Perioperative sedation requirements of infants aged 0 to 3 months subjected to lower-body surgery under caudal blockade: a randomized controlled trial.

Minerva Anestesiol

Vienna Hospital Association, Department of Anesthesiology and Intensive Care, Karl Landsteiner Institute for Anesthesiology and Intensive Care Medicine, Hospital Hietzing, Vienna, Austria.

Published: March 2022

Background: It remains unclear how much sedation is required for subumbilical surgery under caudal blockade, and sedatives may carry a poorly understood risk of late sequelae in infants. We designed a randomized controlled study to evaluate total propofol consumption and perioperative sedation quality with the avoidance of continuous perioperative sedation in infants undergoing surgery under caudal anesthesia.

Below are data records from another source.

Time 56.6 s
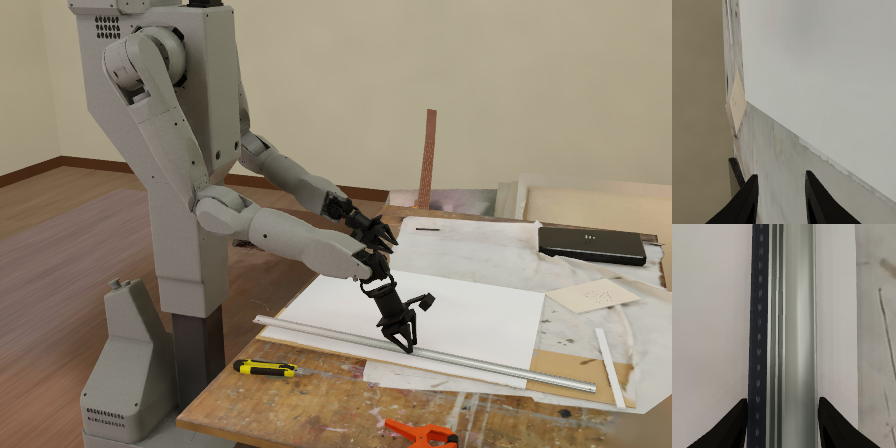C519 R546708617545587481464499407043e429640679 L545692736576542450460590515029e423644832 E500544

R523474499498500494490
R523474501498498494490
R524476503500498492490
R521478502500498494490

Methods: Thirty-two infants (age: 0-3 months) were randomized to one of two groups in which perioperative administration of propofol was provided either "as needed" or by continuous infusion (5 mg kg h). After induction of anesthesia via a facemask with sevoflurane, a venous access was established and 1 mL kg of ropivacaine 0.35% was injected for caudal anesthesia. Intraoperative stress was assessed by repeated recording comfort behavioral scale scores and heart rates.

Results: Significantly (P=0.0001) less propofol was administered in the as-needed group (0.7±1.4 mg/kg) than in the continuous-infusion group (3.0±1.6 mg/kg). This difference was not reflected in different requirements of additional intraoperative sedation (0.5±0.8 mg/kg in 5 versus 0.6±1.0 mg/kg in four cases; P=0.76).

Conclusions: As needed propofol administration offers no disadvantage in terms of intraoperative sedation, but significant dose reductions can be achieved by avoiding continuous propofol infusion.